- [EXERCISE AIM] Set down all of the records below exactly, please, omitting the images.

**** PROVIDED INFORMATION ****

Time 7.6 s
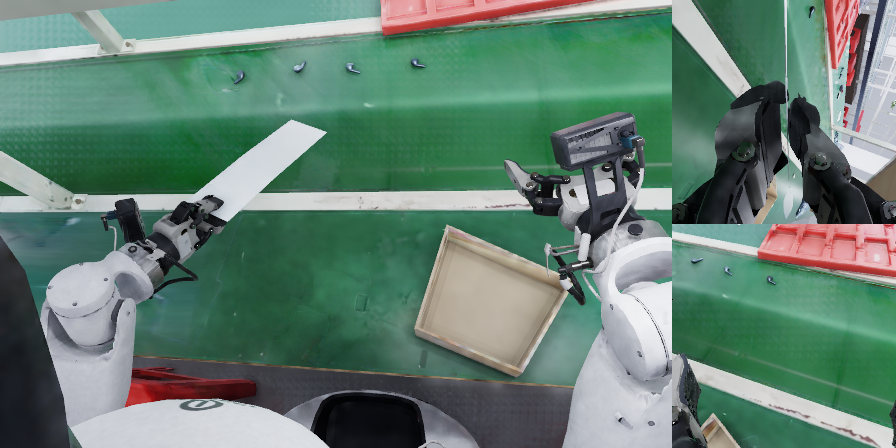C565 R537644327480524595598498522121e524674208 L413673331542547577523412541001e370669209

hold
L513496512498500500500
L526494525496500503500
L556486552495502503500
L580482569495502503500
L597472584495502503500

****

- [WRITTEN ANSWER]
Time 7.6 s
C565 R537644327480524595598498522121e524674208 L413673331542547577523412541001e370669209

hold
L513496512498500500500
L526494525496500503500
L556486552495502503500
L580482569495502503500
L597472584495502503500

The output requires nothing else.